Cependant, dans les pays membres du Partenariat Mondial pour l’Éducation, un certain nombre de paramètres ont été fixés dont les salaires des enseignants. La cible est, pour un système éducatif financièrement soutenable, d’avoir un salaire moyen des enseignants proche de 3,5 fois le revenu par habitant pour un pays en développement.

En comparaison aux autres professions, une étude conduite au Pakistan et au Bangladesh, révèle que les salaires des enseignants sont équivalents aux salaires de professions dont le niveau de qualifications est comparable, et sensiblement inférieurs à celles des professions judiciaires (Rawal et al., 2017).

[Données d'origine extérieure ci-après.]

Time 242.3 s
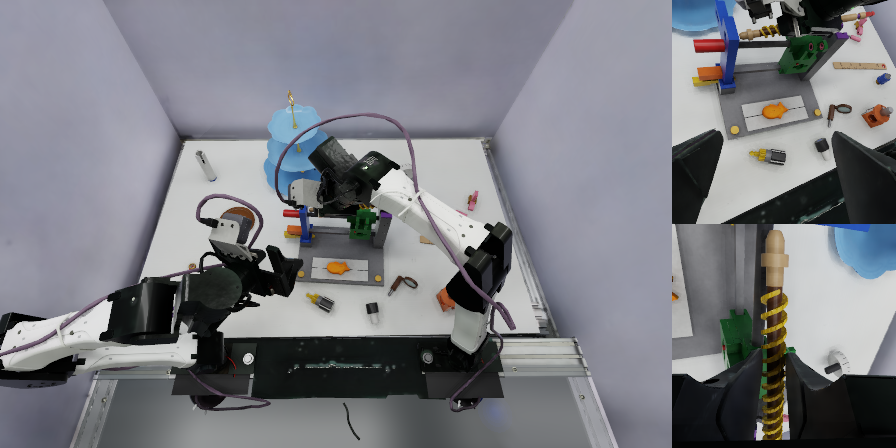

Système de recrutement centralisé vs décentralisé  

L’autorité responsable du recrutement des enseignants est étroitement liée au degré de décentralisation de l’État et de ses fonctions. Dans les systèmes décentralisés, le recrutement est généralement de la responsabilité d’une autorité éducative locale, lorsque dans les systèmes centralisés, le recrutement est géré par une autorité centrale ou régionale. Au sein de la Communauté flamande par exemple, le recrutement doit donner une priorité aux enseignants avec la plus grande séniorité, de même qu’à ceux disposant d’un statut de titulaire (OCDE, 2005).  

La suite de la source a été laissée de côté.